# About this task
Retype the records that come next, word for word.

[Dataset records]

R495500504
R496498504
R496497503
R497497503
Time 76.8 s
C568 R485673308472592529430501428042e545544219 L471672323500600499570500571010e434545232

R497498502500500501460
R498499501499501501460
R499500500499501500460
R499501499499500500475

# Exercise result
R495500504
R496498504
R496497503
R497497503
Time 76.8 s
C568 R485673308472592529430501428042e545544219 L471672323500600499570500571010e434545232

R497498502500500501460
R498499501499501501460
R499500500499501500460
R499501499499500500475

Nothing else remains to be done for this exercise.